Yeah. I mean, there's a little bit of a shift in the go-to-market, only because we're bringing on a whole new team that had their own go-to-market motions in play, but it's actually worked pretty nicely so far. Our team actually was out with the team last week, doing a bunch of work from a sales and success perspective. We've been really impressed, especially on the success side, on the things that they've been doing to get customers up and running and how deep they are embedded within their customer base. And from a sales side perspective, the sales team that's come over from Tagger, I think, has been enjoying the amount of lead flow that they've been getting from the Sprout customer base, as well as the credibility when they're showing up with the Sprout badge.

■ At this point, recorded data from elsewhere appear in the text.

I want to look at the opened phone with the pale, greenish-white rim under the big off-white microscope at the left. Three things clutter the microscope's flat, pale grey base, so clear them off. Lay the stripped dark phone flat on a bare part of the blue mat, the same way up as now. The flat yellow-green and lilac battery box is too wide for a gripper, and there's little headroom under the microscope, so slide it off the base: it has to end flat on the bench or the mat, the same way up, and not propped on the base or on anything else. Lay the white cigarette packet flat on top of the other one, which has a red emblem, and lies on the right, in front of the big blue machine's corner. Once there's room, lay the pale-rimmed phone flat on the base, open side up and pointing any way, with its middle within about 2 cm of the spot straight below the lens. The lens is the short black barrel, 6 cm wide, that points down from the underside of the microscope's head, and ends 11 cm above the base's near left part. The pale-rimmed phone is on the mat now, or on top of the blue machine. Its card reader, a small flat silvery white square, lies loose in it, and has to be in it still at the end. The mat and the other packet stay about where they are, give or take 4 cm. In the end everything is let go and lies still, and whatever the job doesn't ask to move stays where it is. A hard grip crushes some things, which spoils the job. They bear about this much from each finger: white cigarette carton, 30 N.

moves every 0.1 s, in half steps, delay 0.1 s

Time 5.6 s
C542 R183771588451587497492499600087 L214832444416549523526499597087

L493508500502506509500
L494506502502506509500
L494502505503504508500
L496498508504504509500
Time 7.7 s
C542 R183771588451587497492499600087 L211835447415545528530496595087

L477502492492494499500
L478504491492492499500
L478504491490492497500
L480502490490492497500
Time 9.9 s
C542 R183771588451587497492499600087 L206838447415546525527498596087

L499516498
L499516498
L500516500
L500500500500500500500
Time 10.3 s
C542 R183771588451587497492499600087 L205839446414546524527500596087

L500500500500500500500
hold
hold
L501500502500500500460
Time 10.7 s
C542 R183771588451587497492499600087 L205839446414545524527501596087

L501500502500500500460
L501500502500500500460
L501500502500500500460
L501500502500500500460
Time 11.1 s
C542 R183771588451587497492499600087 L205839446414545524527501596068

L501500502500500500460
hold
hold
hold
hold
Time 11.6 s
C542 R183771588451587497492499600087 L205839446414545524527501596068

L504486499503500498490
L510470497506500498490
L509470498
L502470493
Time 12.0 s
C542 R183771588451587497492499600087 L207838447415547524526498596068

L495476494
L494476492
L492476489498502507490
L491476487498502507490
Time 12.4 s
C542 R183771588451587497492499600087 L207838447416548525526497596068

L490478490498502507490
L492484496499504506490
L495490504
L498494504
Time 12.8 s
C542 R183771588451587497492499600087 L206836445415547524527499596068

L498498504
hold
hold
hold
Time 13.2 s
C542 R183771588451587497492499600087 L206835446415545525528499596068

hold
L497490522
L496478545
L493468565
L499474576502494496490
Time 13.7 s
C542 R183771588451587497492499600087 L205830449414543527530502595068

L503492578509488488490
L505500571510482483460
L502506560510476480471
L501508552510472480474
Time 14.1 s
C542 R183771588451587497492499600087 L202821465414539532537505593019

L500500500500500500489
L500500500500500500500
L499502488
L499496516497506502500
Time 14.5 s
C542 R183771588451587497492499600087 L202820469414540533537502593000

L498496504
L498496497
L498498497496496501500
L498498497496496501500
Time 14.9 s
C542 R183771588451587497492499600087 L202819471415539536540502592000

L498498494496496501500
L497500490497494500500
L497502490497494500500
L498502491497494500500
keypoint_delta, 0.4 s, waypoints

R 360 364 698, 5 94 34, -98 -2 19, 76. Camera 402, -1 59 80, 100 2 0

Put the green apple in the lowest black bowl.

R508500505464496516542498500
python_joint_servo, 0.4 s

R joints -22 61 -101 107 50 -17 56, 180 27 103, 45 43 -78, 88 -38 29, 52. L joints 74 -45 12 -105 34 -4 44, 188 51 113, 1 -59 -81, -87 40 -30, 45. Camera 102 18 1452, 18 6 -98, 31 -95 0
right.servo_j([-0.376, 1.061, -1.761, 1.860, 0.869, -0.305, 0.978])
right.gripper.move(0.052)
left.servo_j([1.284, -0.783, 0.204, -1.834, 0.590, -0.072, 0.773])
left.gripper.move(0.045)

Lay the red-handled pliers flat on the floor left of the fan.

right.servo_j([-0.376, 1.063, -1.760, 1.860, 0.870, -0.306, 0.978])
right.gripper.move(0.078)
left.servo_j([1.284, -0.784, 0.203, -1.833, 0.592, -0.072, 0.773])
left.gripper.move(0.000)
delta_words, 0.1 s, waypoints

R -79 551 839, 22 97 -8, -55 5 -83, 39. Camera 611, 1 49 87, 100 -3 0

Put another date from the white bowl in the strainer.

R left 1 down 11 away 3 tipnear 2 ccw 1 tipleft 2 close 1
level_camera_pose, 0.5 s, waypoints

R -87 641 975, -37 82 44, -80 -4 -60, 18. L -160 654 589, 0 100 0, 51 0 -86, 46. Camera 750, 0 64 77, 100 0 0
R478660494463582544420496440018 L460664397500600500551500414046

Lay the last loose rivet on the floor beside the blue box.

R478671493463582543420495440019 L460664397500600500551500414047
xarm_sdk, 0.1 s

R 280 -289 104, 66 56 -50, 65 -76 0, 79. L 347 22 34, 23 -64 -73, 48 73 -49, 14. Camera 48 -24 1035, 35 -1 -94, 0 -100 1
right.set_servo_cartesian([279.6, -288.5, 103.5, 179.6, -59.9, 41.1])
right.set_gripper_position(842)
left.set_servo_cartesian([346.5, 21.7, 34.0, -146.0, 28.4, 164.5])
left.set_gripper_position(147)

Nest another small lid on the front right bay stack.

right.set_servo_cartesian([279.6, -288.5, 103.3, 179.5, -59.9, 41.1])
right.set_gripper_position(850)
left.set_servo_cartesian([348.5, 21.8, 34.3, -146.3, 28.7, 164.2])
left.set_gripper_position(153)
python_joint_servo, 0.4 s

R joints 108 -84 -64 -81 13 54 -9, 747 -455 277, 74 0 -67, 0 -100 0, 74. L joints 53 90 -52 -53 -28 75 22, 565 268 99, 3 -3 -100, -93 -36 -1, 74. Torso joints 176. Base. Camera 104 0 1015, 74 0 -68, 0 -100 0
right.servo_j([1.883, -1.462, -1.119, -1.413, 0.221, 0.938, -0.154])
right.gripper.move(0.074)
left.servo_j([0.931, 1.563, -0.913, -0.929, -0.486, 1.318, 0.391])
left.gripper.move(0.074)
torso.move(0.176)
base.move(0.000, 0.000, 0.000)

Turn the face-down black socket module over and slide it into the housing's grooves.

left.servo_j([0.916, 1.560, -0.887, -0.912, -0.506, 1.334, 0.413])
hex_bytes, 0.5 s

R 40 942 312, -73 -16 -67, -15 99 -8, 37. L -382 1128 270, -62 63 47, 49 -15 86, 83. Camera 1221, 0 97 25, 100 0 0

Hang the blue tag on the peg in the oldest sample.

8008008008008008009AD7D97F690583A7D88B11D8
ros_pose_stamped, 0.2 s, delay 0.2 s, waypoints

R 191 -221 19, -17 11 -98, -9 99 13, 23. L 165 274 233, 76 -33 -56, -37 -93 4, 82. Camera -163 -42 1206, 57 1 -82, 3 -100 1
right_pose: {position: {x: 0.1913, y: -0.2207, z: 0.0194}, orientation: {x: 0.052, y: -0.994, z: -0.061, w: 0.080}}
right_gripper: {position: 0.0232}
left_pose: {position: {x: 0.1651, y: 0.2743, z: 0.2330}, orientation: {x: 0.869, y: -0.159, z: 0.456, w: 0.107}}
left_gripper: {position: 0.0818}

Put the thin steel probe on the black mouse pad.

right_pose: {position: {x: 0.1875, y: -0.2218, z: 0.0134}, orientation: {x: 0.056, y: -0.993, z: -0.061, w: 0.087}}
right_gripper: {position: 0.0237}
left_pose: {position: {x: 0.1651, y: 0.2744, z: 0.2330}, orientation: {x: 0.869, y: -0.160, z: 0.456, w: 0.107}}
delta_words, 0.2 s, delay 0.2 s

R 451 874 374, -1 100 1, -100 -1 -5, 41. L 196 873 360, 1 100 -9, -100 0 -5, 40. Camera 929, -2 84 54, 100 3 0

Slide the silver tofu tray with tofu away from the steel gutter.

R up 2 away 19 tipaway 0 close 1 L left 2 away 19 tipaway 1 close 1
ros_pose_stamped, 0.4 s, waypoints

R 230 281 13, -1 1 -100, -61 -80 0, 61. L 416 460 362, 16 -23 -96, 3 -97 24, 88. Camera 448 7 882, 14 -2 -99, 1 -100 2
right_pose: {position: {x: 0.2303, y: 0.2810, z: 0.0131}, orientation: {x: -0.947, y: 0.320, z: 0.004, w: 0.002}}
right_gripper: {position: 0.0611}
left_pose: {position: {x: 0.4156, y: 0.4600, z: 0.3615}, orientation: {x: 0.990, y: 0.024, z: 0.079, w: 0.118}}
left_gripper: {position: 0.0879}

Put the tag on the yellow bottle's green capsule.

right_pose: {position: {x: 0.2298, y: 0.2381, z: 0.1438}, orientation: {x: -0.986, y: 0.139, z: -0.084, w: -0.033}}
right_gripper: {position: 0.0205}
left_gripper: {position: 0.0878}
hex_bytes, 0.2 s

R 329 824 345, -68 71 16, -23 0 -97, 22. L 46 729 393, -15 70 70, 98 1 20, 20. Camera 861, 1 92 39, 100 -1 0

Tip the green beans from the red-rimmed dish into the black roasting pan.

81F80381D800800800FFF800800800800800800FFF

And so, you know, as we move forward, we're gonna look for ways to approach this similar to how we did it, you know, years ago, with Simply Measured, when we acquired that company. There was a period of time where, you know, we were working together to learn the business from a customer or marketing perspective, a sales perspective, a customer success perspective, and an implementation perspective. And then, over time, we enabled the entire organization to go at the opportunity together. And so those things we expect to happen over the next couple quarters. But right now, we're really just learning each other's businesses, and I think as we look forward, you can expect very similar go-to-market strategies and execution as we have today.
And then in terms of Europe and international, for a small company, they have a decent footprint that way. And, and, you know, as we look at the TAM, and we've done this before we went public, we looked at the international opportunity as big or bigger than the U.S. opportunity. And they've already started to win some customers across the globe. And so, our teams in EMEA and APAC and LATAM are all getting enabled on these products right now and in conversations just like the North America team.
That's a decent segue to the people that have spent most of the time working with the Tagger team and working on the go-to-market function are here with us as part of the extended leadership team that you'll get a chance to interact with here for the I don't know if we're calling it dinner, happy hour, whatever it is, would love to spend more time chatting with you. Look for the two tallest people on the Sprout team. They're both on the enterprise team. We've got a lot of other folks that we're excited to give you a chance to meet and look forward to any other questions, and getting back together here in a month or so to talk more about Q3. Thank you all very much for your time. Thanks for being here. Thanks for the support, and we'll catch up here shortly. Thank you.